I must confess that over the years I have struggled with finding the balance between “outreach” and “discipleship”. Like many youth pastors, I cleverly created and labeled two distinct programs to accomplish these goals in hopes of finding that happy medium (like ordering extra large fries and then a Diet Coke!)
In my mind, “outreach” meant putting on sweet events that targeted the “unchurched” and “unsaved” students in our community. Our music and message needed to be cool and relevant and not too churchy. If we could get 50 kids to show up at something and somehow through the semi-controlled chaos, speak to them about Jesus, then we had done our jobs.
This mindset then carried over to our mid-week programs and our “open door policy” aimed at community kids coming to youth group.
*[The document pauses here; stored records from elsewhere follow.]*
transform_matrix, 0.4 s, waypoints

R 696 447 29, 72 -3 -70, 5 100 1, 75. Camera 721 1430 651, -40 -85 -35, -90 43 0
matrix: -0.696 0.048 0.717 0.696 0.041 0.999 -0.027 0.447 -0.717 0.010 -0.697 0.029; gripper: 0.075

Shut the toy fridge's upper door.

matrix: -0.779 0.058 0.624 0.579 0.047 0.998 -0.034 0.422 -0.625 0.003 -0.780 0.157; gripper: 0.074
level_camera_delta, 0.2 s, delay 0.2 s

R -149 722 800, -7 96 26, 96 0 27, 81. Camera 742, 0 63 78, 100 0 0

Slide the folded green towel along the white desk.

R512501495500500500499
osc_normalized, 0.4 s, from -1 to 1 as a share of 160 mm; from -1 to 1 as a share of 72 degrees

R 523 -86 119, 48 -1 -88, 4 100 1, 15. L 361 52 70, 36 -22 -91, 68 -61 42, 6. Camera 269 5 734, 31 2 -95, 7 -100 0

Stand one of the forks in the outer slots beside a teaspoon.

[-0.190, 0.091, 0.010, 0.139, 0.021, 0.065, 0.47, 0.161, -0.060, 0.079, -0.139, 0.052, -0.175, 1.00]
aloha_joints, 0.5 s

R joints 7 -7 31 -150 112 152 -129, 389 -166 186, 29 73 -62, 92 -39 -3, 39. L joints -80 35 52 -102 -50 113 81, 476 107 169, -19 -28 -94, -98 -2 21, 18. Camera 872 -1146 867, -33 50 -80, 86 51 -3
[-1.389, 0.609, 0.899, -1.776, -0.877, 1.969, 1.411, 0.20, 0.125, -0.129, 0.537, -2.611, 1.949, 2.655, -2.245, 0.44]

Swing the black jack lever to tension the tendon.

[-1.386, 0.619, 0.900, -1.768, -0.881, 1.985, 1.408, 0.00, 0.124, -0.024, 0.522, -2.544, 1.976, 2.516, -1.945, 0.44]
On the flip side, discipleship would occur Sundays (seemed like a good day to do spiritual things). Sunday mornings we had Sunday school and Bible Study, and then during the evening our small groups met.
The challenge was always to get the mid-week students somehow interested and committed to becoming “Sunday” or “core” students. Perhaps this model sounds familiar…thanks Doug Fields!
Seriously though, I do thank him because it worked and has worked in many situations and contexts.
It just doesn’t work anymore for me.
The quandry I found myself fighting was how deep and spiritual do I get at youth group. I still wanted to have this open-door policy and provide an atmosphere conducive for new kids to come, yet now I wrestled with how much real life-change and transformation was taking place during Wacky Whiffle ball and What is the Bible? messages.
Here is what I am convinced of. As a youth leader, we should take our students as deep as we have gone…and are in the process of going (meaning that we ourselves must continue to grow)
Even though we may hinder the masses from coming, those who do come will put themselves in opportunities each week to let the Holy Spirit work in their hearts and lives.
Remember, we are striving to not just to see 15-18 year Christians, but to produce 30-40 year old Christians.
Let’s not short change long term spiritual growth for the sake of making things “cool”. Ultimately it may hurt our students in the long run. We want them to experience the fullness of partnering with God in a broken world and bring wholeness and health in every way.
Provide atmospheres in what you do to allow the students to connect with each other and with God in ways to bring about restoration, renewal, and reconciliation.
Now, I still have a real long way to go, but just over this past year, we have witnessed tremendous spiritual r. Healing, transformative prayer times, deeper spiritual insights, and alive and active faith leading to action. Our pond may be small, but we are doing deep and who knows what lies at the bottom (besides bigger fish)
I would rather have a small but deep pond with some really good fish in it then a wide and shallow lake full of tiny guppies.